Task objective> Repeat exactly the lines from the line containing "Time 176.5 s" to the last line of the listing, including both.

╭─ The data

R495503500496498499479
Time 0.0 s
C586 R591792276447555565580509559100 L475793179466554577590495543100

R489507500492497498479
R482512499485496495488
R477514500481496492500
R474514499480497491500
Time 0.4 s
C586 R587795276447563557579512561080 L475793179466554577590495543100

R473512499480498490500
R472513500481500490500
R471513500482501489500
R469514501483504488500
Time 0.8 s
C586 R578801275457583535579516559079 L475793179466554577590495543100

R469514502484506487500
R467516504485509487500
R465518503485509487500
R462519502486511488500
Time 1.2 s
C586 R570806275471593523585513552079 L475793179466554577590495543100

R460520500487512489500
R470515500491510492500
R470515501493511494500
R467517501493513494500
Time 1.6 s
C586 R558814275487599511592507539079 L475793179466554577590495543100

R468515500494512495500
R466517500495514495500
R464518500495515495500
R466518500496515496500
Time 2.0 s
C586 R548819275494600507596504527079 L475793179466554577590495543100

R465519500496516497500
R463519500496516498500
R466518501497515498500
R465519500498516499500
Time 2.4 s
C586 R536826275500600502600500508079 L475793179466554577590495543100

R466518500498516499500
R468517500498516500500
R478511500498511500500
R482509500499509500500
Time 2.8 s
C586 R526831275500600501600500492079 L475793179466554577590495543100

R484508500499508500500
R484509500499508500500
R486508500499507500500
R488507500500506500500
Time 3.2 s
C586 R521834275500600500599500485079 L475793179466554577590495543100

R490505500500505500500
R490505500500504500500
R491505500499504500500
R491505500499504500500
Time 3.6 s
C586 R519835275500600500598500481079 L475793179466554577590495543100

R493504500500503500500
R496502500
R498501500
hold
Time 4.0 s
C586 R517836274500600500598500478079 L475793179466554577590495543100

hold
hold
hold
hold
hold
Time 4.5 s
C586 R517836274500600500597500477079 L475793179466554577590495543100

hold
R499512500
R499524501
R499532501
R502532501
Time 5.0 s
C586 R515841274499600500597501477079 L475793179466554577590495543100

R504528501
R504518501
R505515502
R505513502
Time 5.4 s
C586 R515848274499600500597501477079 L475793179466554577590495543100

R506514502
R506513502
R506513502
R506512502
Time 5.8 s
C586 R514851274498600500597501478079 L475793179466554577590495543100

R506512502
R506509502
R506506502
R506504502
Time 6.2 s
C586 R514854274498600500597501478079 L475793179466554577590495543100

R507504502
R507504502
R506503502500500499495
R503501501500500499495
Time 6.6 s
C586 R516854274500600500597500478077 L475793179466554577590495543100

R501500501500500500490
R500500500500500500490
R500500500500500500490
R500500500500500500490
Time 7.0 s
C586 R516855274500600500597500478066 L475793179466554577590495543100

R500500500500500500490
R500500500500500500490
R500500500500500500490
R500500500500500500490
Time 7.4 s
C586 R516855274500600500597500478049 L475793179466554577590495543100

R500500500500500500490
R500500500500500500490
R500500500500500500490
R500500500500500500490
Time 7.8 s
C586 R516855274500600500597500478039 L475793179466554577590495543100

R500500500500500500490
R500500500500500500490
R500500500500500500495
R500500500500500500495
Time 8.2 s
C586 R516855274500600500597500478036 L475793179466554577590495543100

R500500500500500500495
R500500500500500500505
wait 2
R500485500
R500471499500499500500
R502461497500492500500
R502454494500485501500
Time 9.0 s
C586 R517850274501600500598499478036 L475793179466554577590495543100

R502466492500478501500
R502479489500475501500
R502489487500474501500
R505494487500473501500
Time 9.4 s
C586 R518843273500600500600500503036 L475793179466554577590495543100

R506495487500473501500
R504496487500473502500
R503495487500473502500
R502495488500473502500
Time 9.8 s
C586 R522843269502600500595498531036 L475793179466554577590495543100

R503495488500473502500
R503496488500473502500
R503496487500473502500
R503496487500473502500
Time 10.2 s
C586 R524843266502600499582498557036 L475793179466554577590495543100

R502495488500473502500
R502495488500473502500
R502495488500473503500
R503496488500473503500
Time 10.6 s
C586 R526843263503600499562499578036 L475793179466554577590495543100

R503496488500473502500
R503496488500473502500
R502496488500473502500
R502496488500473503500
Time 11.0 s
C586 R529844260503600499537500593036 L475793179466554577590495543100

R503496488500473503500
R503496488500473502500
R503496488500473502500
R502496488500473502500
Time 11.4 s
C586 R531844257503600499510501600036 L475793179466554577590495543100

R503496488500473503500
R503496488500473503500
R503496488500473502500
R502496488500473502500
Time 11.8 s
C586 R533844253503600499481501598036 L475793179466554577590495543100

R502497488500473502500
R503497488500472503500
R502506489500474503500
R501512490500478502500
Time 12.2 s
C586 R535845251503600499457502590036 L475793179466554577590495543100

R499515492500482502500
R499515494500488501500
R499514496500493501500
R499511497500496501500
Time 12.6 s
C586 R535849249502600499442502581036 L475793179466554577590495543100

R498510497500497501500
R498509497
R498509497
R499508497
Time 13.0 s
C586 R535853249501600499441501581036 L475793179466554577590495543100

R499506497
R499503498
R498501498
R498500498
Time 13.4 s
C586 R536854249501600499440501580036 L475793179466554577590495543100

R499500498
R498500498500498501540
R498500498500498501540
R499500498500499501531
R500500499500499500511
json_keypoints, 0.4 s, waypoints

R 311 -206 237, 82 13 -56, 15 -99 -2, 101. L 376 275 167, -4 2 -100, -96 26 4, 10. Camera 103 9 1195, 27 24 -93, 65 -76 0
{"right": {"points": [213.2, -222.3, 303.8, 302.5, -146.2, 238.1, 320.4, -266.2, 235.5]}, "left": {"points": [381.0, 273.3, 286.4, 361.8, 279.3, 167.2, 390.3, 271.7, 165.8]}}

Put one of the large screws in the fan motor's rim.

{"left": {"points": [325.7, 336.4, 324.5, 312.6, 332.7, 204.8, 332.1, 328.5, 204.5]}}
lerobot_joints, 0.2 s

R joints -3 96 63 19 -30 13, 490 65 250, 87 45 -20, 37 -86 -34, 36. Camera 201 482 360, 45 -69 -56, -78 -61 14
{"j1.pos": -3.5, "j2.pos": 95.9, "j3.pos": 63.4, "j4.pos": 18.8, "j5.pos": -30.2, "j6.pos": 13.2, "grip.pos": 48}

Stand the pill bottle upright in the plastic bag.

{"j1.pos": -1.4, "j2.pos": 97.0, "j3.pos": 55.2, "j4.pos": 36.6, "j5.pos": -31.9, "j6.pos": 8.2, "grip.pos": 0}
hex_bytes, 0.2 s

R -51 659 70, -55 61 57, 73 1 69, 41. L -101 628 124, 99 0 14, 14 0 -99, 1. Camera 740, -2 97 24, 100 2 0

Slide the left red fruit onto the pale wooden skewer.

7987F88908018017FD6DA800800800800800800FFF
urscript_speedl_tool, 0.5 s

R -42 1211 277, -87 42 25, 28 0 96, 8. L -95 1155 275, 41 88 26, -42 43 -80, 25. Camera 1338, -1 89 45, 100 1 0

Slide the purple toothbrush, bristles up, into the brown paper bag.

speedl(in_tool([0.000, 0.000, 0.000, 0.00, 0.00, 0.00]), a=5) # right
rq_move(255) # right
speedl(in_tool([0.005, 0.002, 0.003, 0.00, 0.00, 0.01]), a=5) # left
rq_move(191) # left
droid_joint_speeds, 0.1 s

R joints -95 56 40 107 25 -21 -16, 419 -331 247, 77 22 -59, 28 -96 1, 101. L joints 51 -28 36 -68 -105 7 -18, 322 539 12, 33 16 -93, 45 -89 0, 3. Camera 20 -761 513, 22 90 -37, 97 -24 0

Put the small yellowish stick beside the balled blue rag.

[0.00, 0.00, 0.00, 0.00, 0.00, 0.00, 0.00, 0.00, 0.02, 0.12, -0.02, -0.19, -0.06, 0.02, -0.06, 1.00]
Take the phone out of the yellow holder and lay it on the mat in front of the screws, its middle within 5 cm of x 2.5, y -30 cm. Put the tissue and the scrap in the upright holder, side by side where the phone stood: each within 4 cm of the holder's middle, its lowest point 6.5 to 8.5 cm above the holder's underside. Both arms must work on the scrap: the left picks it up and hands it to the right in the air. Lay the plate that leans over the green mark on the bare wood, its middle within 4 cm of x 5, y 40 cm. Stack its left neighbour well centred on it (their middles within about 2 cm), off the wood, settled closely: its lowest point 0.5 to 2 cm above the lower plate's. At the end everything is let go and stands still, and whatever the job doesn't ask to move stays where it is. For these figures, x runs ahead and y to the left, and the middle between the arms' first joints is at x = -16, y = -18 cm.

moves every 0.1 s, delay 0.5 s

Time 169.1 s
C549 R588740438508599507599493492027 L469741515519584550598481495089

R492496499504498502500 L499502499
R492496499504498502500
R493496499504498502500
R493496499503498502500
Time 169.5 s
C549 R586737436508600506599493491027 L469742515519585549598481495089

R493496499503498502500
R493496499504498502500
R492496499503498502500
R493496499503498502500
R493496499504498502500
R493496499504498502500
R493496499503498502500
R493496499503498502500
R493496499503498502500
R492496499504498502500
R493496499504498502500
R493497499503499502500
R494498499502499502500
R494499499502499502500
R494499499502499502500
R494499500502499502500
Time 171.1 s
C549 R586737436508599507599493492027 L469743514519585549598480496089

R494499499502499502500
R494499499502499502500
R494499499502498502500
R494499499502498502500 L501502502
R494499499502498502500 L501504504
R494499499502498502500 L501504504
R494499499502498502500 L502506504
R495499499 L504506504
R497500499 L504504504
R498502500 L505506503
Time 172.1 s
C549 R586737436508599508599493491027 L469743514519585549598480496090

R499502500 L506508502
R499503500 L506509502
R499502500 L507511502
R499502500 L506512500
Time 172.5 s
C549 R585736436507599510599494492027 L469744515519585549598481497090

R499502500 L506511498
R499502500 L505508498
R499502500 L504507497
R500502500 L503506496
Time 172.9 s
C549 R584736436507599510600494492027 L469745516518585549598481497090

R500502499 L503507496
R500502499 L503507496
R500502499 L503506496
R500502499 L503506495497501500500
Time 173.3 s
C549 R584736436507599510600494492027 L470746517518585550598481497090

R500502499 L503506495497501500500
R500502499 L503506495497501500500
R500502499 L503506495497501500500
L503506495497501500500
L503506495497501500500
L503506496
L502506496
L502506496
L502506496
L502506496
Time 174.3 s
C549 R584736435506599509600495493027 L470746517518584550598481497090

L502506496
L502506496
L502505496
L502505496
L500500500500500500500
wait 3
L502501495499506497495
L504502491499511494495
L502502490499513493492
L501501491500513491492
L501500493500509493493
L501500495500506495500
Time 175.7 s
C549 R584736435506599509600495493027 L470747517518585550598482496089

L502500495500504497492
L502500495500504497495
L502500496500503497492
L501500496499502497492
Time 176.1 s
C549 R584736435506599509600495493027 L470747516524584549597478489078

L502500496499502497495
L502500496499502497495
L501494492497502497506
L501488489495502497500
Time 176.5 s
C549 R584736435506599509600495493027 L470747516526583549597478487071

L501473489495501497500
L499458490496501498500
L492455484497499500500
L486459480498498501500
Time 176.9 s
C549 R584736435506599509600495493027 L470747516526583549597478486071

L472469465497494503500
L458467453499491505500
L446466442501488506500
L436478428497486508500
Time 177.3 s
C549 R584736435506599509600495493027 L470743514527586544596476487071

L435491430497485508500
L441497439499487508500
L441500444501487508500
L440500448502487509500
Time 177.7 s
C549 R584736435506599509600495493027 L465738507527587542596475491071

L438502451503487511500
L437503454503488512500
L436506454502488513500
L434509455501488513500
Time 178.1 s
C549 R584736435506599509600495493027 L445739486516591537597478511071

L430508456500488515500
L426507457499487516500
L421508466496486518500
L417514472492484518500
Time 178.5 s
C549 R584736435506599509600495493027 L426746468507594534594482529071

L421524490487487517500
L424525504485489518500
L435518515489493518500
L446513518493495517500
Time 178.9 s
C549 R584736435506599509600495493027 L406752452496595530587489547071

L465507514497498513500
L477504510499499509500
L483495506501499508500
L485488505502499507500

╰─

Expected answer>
Time 176.5 s
C549 R584736435506599509600495493027 L470747516526583549597478487071

L501473489495501497500
L499458490496501498500
L492455484497499500500
L486459480498498501500
Time 176.9 s
C549 R584736435506599509600495493027 L470747516526583549597478486071

L472469465497494503500
L458467453499491505500
L446466442501488506500
L436478428497486508500
Time 177.3 s
C549 R584736435506599509600495493027 L470743514527586544596476487071

L435491430497485508500
L441497439499487508500
L441500444501487508500
L440500448502487509500
Time 177.7 s
C549 R584736435506599509600495493027 L465738507527587542596475491071

L438502451503487511500
L437503454503488512500
L436506454502488513500
L434509455501488513500
Time 178.1 s
C549 R584736435506599509600495493027 L445739486516591537597478511071

L430508456500488515500
L426507457499487516500
L421508466496486518500
L417514472492484518500
Time 178.5 s
C549 R584736435506599509600495493027 L426746468507594534594482529071

L421524490487487517500
L424525504485489518500
L435518515489493518500
L446513518493495517500
Time 178.9 s
C549 R584736435506599509600495493027 L406752452496595530587489547071

L465507514497498513500
L477504510499499509500
L483495506501499508500
L485488505502499507500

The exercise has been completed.